Nodes in Failing State After Upgrade or Patch

Upgrade or patch of an appliance that has OKE clusters with node pools can cause some nodes to move into the FAILING state even though the underlying compute instance is in the RUNNING state.

If you experience this issue, perform the following workaround.

Workaround: Use the following method to replace the failed nodes with new active nodes, automatically transferring workloads from the failed nodes to the new nodes.

Delete the nodes that are in state FAILING or FAILED. Do not increase the size of the node pool (do not scale up the node pool).

The deleted nodes are cordoned and drained and their workloads are automatically transferred to the new nodes that are created to keep the node pool at the same size.

Bug: 36814183

Version: 3.0.2

OKE Requires Switch Firmware Upgrade on Systems with Administration Network

If your Private Cloud Appliance is configured with a separate administration network, the appliance and data center networking need reconfiguration to enable the traffic flows required by the Oracle Private Cloud Appliance Kubernetes Engine (OKE). In addition, the reconfiguration of the network is dependent on functionality included in a new version of the switch software.

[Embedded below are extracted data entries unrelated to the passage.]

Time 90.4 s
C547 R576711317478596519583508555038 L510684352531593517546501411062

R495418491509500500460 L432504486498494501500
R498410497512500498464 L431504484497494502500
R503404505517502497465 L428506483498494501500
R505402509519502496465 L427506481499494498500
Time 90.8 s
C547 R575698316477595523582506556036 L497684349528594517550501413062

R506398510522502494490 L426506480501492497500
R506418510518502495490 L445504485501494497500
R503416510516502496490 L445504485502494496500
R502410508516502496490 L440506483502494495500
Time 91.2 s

Workaround: Upgrade or patch the software of the switches in your appliance. Reconfigure the network. You can find details and instructions in the following documentation sections:

"Upgrading the Switch Software" in the Oracle Private Cloud Appliance Upgrade Guide
"Patching the Switch Software" in the Oracle Private Cloud Appliance Patching Guide
"Securing the Network" in the Oracle Private Cloud Appliance Security Guide

This section includes a port matrix for systems with a separate administration network. Use it to configure routing and firewall rules, so the required traffic is enabled in a secure way.

Bug: 36073167

Version: 3.0.2

Previously Used Image Is No Longer Listed

The Compute Web UI and the compute image list command list only the three most recently published versions of each major distribution (for example, Oracle Linux 9) of an image. If an upgrade or patch delivers an updated version of an OKE node image, for example the same image with a newer Kubernetes version, and that major distribution image had already been delivered three times, the fourth most recently published version of that image will no longer be listed.

Previously delivered images are still accessible, even though they are not listed.

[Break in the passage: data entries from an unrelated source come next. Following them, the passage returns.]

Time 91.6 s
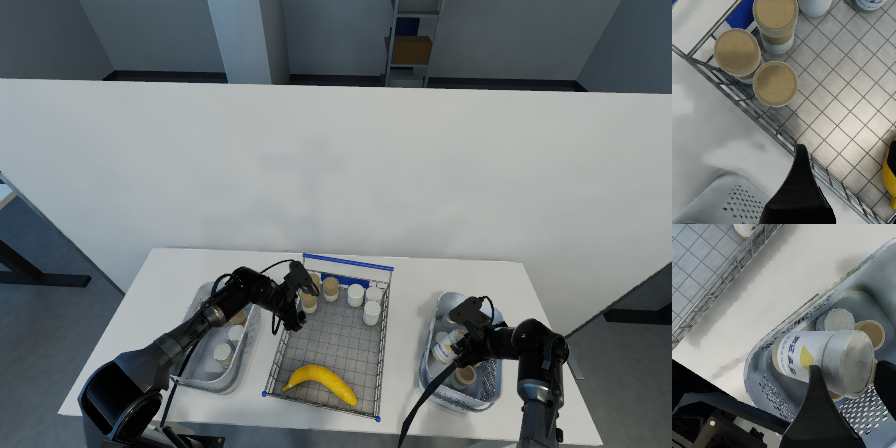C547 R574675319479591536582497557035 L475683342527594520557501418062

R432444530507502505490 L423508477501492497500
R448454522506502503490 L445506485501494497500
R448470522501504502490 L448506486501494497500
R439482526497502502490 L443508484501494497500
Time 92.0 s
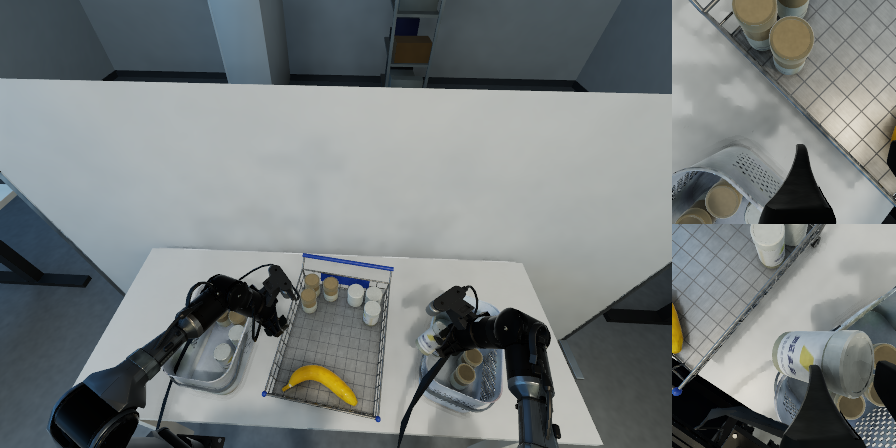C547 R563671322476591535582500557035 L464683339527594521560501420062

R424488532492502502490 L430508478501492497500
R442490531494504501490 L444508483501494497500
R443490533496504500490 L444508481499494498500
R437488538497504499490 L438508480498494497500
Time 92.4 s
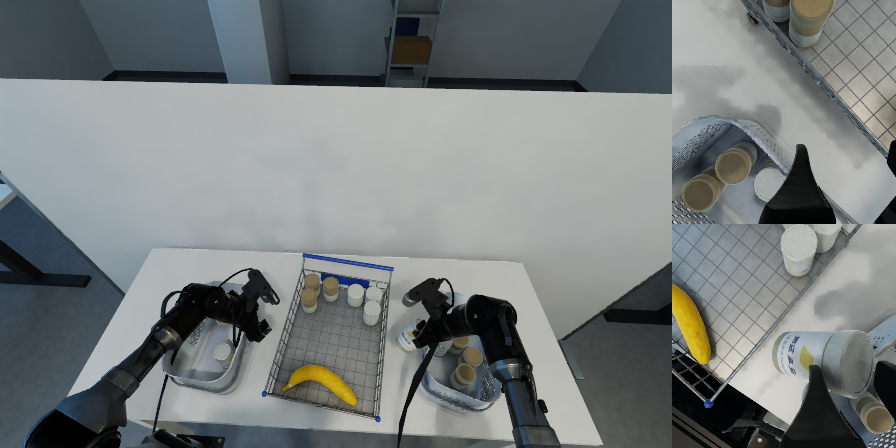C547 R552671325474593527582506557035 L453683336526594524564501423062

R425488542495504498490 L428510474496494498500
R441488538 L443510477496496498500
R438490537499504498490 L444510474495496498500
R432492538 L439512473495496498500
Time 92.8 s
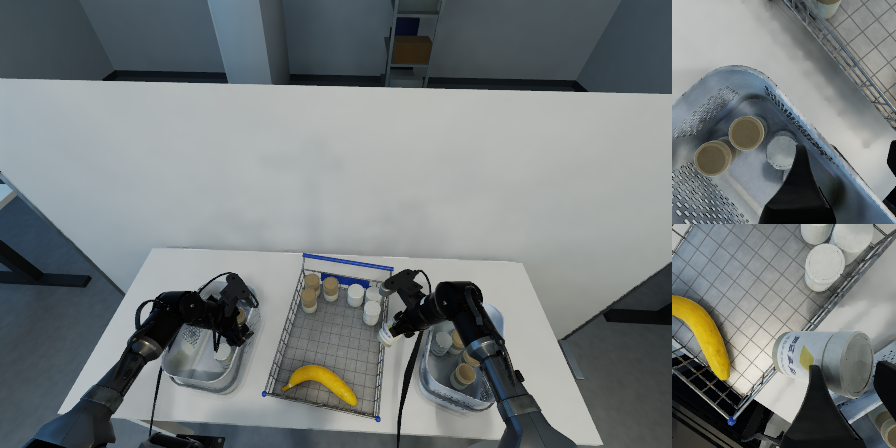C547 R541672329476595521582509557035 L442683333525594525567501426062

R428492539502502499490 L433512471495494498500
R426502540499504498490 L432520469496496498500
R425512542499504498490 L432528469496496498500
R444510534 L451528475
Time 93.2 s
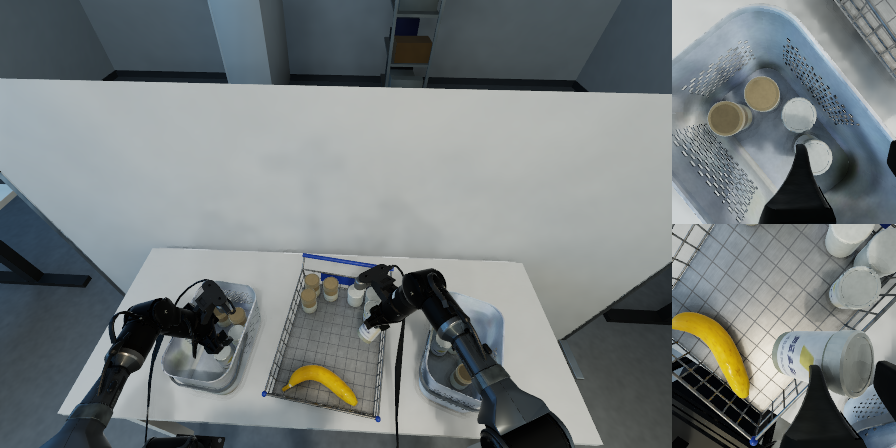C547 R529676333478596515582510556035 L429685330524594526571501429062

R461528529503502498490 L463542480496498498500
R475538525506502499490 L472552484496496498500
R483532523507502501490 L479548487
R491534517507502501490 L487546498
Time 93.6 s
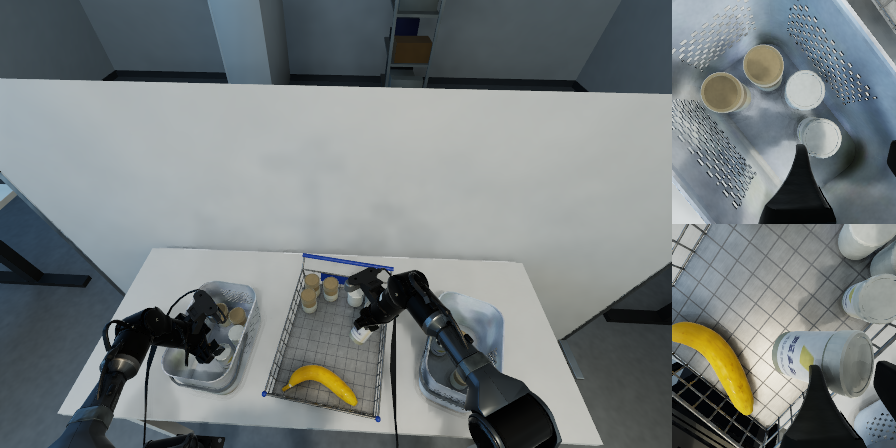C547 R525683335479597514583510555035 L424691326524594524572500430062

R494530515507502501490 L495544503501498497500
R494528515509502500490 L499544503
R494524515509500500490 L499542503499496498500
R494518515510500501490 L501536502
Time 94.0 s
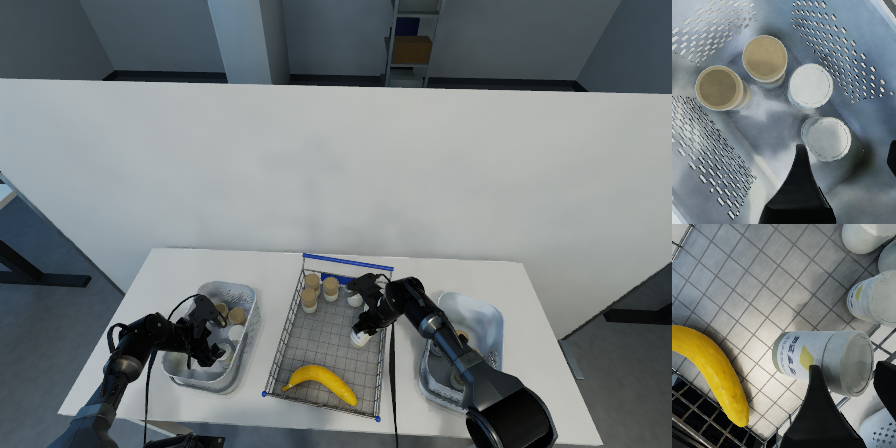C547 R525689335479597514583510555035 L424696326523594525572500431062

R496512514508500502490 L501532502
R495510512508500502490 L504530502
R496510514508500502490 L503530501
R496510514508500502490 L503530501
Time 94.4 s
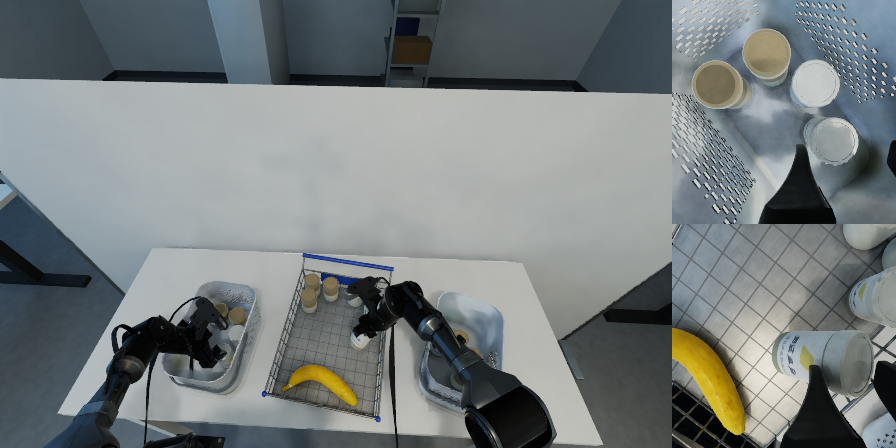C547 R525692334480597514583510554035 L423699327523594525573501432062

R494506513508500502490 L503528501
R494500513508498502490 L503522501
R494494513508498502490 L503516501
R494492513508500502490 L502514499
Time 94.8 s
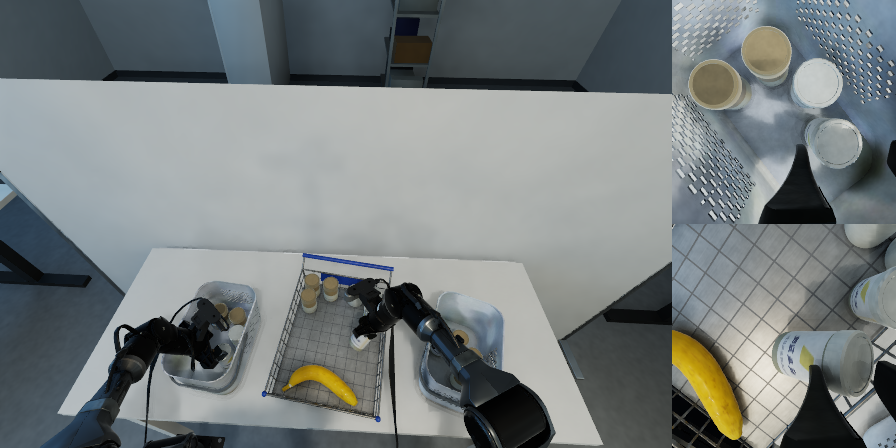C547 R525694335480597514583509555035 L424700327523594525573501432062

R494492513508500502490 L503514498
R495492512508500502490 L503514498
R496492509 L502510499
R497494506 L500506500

Workaround: To use an image that you have used before but is no longer listed, use the OCI CLI to create the node pool, and specify the OCID of the image. To get the OCID of the image you want, use the ce node-pool get command for a node pool where you used this image before.

Bug: 36862970

Version: 3.0.2

Tag Filters Not Available for Kubernetes Node Pools and Nodes

Unlike Oracle Cloud Infrastructure, Private Cloud Appliance currently does not provide the functionality to use Tag Filters for tables listing Kubernetes node pools and nodes. Tag filtering is available for Kubernetes clusters.

Workaround: There is no workaround. The UI does not provide the tag filters in question.

Bug: 36091835

Version: 3.0.2

OKE-Specific Tags Must Not Be Deleted

Certain properties and functions of OKE are enabled through resource tags. These reserved tags are not created by the IAM service, but by users who apply them to resources. Therefore, the IAM service cannot prevent users from deleting such tags. If they are deleted, the OKE service might not work as expected.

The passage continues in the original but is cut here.